By Carlos Pantoja
Battling Bulletin Student Writer
After graduating from the Glen Mills Schools in 1989, former student Lloyd Gardner has served in the United States military and has worked his way into a great career with the Federal Bureau of Prisons.
While at Glen Mills from 1988-89, the Erie native was an all around student. Gardener was in the Four Woods unit, which is now Madison Hall, and earned a Glen Mills diploma.
“My highest level of education is a Glen Mills high school diploma. I take pride in that,” Gardener explained. “I would not be who I am today without Glen Mills. I firmly believe that.”
He was also on the track and field and powerlifting teams and placed sixth in the national meet in Texas in the 198 lbs. weight class.
With a Glen Mills diploma in hand, Gardner moved his life in a positive direction and joined the United States Marine Corps. He served in the first Gulf War and later as a Staff Sergeant in Cuba as a combat engineer. There, he cleared live mine fields before ending his 13 year military career.
“After that, I’m not afraid of anything,” Gardner said.
Looking for a new challenge, Gardner began his career with the Federal Bureau of Prisons in 2003 at the United States Penitentiary Big Sandy located in Inez, Kentucky. After working there for five years, Gardner earned a promotion and went to work as a First Lieutenant GS 11 at the Federal Correctional Institution in Elkton, Ohio in 2009. He is now working at the FCI in Loretto, Pennsylvania, where he has worked for the past eight years.
He now makes his home in Hollidaysburg, Pennsylvania with his wife Kim and daughter Genevieve and is grateful for the life lessons he took from Glen Mills.
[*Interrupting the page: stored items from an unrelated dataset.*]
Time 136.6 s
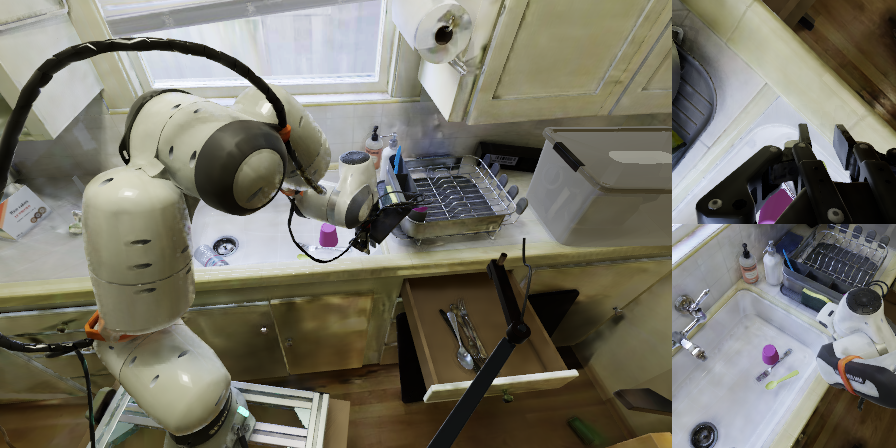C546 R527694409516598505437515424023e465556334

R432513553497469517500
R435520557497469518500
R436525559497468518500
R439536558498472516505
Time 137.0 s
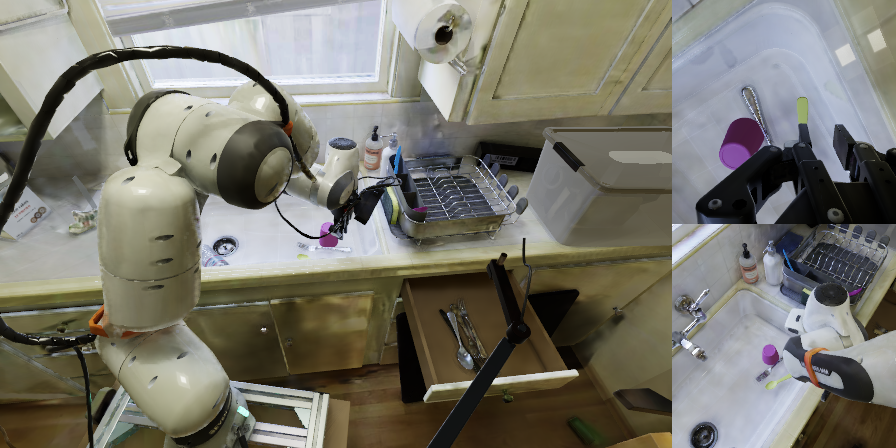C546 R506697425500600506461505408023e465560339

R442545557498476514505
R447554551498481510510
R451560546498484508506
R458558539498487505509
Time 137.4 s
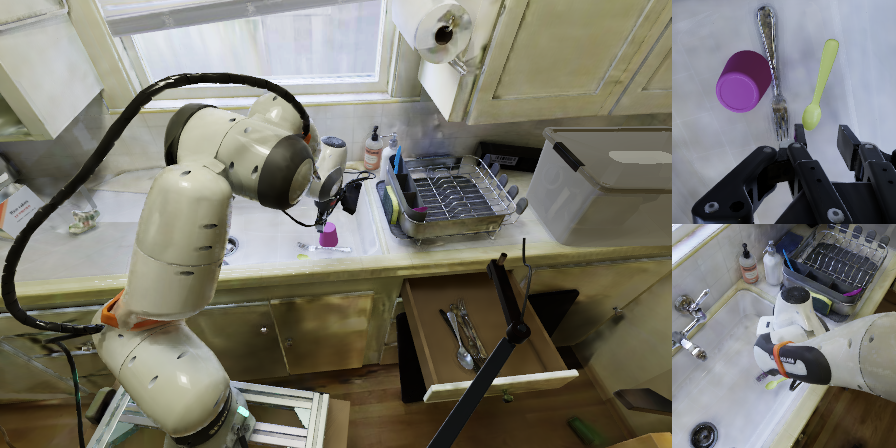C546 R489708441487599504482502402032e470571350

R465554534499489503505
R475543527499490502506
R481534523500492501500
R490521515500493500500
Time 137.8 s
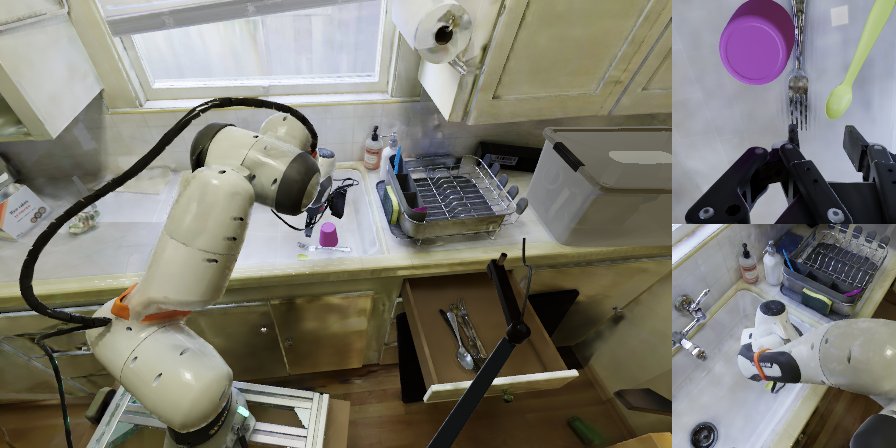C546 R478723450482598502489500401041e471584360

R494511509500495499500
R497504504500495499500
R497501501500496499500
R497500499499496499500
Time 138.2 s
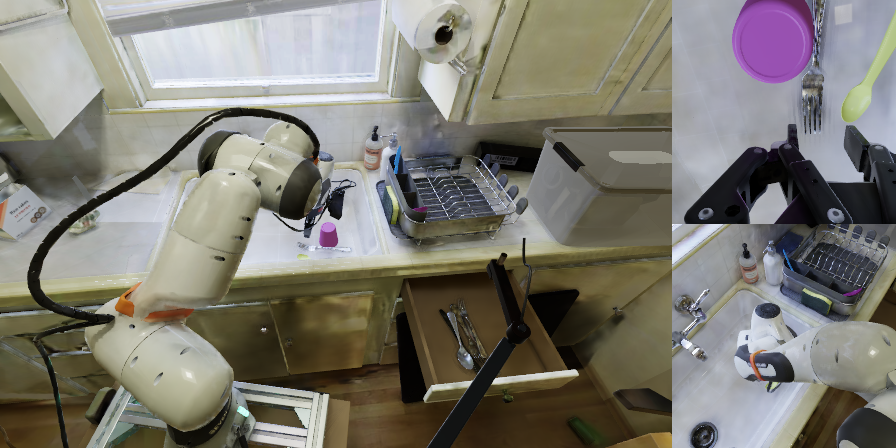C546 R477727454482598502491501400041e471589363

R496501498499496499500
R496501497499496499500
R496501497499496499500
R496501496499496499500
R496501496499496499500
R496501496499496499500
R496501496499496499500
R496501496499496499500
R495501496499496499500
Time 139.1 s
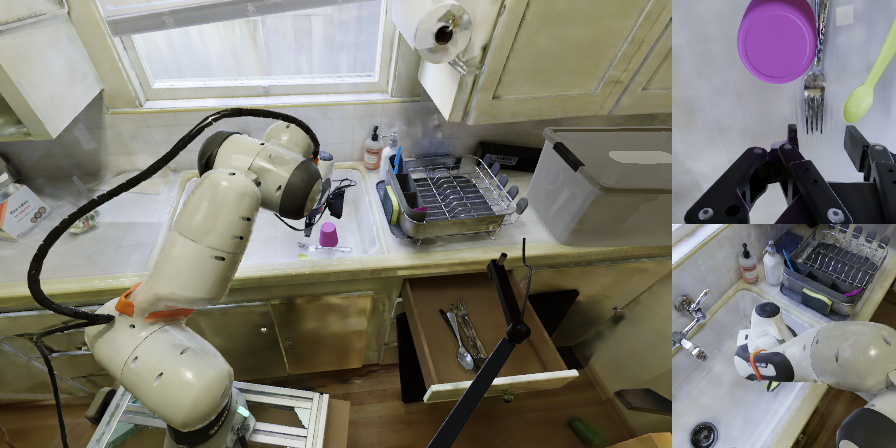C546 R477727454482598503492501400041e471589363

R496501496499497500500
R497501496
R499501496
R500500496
“Everything I learned at Glen Mills, I implement in every facet of my life,” Gardner, who is also a certified Special Operations Response Team sniper (SORT), explained. SORT is the federal version of a SWAT operation.
Gardner has returned to his alma mater several times and was a guest speaker at Educational Awards Ceremonies in 2001 and 2009 and came back this summer to meet with about 75 students in our Drug and Alcohol program. Coleman Evans and Larry Gold from the Horsham Clinic also met with the Drug and Alcohol class on July 20th.
“When you get out of prison as an adult, your choices become smaller. Make good decisions now so you don’t end up seeing us in a clinic or Lloyd in prison,” Evans said.
Gardner also wants Glen Mills students to make good decisions and mirror what he has done.
“Hopefully, current students can see me as a role model for what they can do,” Gardner said. “There will come a day when you come to a fork in the road and you’ll need to make good decisions. Every day, I see the results of not making the right decisions in life.”
Gardner encouraged students to really think about who they look up to.
“Think about who you idolize,” Gardner said. “Think about your actions and make the right choices because later on in life, those choices will have greater impact. Every day, I see families who are destroyed by the fact that they have to come visit their sons in prison.”
If students need a role model, they don’t have to look any further than to Gardner.